A blockchain-based and privacy-preserved authentication scheme for inter-constellation collaboration in Space-Ground Integrated Networks

Abstract

Space-Ground Integrated Networks (SGINs) make it convenient for users to access services anywhere. In the space segment, satellite constellations can cooperate to provide better space services. However, due to the lack of trust among different constellations, communication security and privacy protection are important issues that need to be solved during inter-constellation cooperation. In this work, with recent advances of blockchain, we present a trusted and privacy-preserved authentication scheme for inter-constellation collaboration. To preserve privacy, we design permanent and temporary identities for each satellite. The permanent one is used for inner-constellation communication, and the temporary identity is for inter-constellation cooperation, respectively.
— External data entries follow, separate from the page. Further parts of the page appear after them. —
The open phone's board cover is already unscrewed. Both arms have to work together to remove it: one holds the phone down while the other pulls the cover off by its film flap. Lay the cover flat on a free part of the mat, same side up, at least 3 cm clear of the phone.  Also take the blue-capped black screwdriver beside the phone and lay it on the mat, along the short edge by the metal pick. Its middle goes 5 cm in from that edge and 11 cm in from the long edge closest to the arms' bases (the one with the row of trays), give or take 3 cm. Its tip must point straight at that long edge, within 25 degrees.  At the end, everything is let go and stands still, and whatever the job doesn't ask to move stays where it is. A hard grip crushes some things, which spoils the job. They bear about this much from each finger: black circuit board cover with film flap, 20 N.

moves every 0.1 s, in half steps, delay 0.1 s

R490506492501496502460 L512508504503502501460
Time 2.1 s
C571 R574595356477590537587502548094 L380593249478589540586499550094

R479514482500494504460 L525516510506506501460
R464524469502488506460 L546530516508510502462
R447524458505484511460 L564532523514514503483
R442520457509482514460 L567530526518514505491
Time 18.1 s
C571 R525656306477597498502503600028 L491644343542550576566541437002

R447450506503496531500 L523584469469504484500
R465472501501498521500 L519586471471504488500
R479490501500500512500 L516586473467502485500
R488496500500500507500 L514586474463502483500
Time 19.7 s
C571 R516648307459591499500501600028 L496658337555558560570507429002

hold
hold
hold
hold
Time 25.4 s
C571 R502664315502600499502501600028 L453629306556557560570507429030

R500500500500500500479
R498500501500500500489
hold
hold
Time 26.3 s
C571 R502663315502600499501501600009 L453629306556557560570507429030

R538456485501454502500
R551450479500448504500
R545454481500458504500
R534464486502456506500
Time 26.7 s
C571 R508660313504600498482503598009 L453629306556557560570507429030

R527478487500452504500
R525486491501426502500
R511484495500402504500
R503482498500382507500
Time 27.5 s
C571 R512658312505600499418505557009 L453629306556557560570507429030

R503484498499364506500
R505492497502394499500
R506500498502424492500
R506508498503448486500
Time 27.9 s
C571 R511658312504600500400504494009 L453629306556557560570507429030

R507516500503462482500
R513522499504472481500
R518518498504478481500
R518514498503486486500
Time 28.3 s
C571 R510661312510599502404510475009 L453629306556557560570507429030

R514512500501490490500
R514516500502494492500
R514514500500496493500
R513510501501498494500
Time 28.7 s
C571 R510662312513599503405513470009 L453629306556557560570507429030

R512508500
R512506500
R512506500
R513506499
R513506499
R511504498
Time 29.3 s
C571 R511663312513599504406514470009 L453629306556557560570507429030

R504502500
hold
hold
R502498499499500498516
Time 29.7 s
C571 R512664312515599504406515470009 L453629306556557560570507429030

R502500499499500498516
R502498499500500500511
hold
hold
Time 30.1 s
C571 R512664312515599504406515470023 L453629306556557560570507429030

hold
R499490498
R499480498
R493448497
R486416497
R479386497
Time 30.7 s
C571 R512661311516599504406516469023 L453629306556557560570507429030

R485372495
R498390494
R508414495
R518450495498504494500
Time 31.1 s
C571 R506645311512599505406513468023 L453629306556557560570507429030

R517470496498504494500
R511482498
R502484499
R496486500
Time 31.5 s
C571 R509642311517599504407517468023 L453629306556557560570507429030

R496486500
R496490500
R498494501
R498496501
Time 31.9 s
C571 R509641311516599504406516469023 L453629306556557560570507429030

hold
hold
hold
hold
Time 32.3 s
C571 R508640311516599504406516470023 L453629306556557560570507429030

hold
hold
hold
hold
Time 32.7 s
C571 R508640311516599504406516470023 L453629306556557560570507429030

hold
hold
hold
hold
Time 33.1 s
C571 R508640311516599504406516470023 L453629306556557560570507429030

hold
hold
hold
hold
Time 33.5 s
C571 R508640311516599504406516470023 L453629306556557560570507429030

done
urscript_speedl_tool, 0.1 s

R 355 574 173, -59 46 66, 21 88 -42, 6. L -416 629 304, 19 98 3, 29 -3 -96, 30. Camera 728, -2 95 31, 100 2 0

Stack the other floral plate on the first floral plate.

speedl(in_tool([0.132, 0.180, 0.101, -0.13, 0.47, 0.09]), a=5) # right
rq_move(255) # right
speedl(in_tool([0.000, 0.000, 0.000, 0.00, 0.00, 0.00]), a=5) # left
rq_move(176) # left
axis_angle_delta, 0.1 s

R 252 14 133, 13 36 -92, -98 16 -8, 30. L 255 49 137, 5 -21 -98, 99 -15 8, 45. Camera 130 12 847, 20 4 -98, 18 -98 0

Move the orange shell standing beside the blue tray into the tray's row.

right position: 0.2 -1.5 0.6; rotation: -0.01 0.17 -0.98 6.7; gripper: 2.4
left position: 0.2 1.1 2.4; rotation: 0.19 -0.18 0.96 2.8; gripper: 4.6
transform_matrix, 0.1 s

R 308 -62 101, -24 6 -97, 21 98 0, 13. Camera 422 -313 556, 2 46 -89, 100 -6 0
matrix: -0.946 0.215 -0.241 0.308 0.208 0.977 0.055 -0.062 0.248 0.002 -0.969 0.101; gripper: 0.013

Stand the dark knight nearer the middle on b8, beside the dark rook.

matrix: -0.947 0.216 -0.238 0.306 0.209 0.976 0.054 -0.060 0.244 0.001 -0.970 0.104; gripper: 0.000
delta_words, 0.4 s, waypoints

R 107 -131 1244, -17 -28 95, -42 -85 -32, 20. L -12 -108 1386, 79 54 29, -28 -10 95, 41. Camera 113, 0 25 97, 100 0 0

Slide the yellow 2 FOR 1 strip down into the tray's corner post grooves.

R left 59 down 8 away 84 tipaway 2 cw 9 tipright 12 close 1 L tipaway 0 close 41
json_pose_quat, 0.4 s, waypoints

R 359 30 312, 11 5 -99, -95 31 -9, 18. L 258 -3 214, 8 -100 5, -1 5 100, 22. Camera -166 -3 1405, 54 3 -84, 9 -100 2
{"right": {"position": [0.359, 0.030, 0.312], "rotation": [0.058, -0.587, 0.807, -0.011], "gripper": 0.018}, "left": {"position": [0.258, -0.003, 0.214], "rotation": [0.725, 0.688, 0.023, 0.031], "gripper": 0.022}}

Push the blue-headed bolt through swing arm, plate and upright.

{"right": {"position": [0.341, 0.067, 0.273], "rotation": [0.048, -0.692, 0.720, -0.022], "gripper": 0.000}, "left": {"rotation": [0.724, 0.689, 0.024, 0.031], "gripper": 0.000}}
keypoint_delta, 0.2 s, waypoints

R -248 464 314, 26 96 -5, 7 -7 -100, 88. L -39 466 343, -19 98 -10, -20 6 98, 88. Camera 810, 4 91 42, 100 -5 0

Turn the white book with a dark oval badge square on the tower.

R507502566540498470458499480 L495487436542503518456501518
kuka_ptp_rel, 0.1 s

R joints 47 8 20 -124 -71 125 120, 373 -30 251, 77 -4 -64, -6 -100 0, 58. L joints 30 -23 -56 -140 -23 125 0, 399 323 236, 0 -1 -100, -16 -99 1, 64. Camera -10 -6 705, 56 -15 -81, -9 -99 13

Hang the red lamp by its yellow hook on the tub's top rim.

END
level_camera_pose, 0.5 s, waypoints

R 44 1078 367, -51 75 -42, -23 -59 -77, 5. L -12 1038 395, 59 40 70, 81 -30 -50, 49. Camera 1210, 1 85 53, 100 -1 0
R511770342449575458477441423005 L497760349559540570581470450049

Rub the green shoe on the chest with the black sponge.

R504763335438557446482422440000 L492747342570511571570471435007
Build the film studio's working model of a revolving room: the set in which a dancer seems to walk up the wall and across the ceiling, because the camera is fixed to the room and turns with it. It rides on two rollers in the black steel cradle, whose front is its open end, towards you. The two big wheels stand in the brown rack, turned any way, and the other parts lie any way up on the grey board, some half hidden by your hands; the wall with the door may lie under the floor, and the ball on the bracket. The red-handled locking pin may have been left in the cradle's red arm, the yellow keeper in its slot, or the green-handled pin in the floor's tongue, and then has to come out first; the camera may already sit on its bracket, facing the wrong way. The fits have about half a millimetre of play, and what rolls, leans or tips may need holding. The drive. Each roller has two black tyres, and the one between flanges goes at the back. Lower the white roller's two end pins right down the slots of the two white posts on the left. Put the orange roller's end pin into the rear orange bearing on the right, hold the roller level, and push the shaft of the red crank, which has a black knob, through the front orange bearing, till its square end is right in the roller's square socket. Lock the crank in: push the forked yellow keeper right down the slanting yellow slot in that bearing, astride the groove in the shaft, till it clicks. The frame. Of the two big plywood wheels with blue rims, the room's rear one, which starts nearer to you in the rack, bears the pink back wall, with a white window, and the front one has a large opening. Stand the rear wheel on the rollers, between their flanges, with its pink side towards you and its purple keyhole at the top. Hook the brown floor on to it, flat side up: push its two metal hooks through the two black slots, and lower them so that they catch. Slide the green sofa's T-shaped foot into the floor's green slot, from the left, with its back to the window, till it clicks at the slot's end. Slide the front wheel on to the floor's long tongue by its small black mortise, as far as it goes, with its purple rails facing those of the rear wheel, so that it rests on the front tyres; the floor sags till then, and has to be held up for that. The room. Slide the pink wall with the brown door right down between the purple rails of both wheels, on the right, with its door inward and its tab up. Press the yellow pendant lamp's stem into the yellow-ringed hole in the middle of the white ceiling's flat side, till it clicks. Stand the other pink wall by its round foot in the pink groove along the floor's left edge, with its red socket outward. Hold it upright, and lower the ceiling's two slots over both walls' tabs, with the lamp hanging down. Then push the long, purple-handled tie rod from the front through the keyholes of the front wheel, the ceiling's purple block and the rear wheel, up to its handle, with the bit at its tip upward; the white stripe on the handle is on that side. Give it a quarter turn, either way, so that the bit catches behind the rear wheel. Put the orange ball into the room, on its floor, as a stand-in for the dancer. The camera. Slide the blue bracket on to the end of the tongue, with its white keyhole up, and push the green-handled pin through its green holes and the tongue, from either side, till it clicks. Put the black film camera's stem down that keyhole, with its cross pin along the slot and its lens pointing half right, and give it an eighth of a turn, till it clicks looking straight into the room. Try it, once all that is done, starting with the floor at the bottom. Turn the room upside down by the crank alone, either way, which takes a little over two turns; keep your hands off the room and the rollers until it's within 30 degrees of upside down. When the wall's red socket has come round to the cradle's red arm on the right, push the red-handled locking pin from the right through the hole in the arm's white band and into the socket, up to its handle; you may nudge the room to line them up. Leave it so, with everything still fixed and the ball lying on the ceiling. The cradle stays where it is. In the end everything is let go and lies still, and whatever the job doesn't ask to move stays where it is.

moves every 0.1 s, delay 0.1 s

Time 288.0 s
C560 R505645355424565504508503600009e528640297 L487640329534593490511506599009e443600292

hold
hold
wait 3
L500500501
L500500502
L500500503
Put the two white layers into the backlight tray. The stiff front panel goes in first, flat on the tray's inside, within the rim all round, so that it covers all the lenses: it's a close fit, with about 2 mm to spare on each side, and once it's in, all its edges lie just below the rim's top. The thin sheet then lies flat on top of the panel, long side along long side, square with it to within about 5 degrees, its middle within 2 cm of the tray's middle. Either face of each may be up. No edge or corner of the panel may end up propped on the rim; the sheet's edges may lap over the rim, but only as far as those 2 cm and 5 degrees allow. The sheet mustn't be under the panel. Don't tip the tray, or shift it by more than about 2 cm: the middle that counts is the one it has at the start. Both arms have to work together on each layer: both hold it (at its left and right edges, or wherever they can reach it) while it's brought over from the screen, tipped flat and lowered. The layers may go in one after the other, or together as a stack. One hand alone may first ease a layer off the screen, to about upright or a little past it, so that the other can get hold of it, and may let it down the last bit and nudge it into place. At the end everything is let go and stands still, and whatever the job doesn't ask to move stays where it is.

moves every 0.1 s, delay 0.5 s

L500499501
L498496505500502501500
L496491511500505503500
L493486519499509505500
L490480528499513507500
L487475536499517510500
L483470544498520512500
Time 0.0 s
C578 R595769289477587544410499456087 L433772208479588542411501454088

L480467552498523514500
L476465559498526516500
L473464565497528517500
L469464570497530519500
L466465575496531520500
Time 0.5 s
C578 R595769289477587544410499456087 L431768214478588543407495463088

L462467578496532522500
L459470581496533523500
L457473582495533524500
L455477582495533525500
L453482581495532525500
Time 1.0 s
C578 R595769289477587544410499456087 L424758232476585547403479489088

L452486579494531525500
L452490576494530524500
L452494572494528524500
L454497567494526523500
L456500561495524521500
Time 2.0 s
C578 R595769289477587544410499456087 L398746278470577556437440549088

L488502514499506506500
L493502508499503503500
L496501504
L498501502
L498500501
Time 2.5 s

Meanwhile, satellites generate temporary identities for themselves to avoid privacy leakage. A consortium blockchain is introduced for sharing information among cooperative satellite constellations. Furthermore, to achieve efficient authentication under limited resources, a replica storage node method is proposed, where well-resourced satellites cache the replicated information shared through the blockchain. The replica storage node selection is formulated as an integer programming problem and solved with a branch and bound algorithm. Security analysis, including formal analysis using BAN Logic and informal verification, shows that the proposed authentication scheme is secure against various potential attacks. A comparative analysis among the proposed scheme and other blockchain-based schemes shows that the proposed scheme achieves efficiency in signaling, computation, and communication overheads with more functionality attributes. In addition, evaluations also demonstrate that the proposed on-board caching scheme achieves low communication latency and storage cost.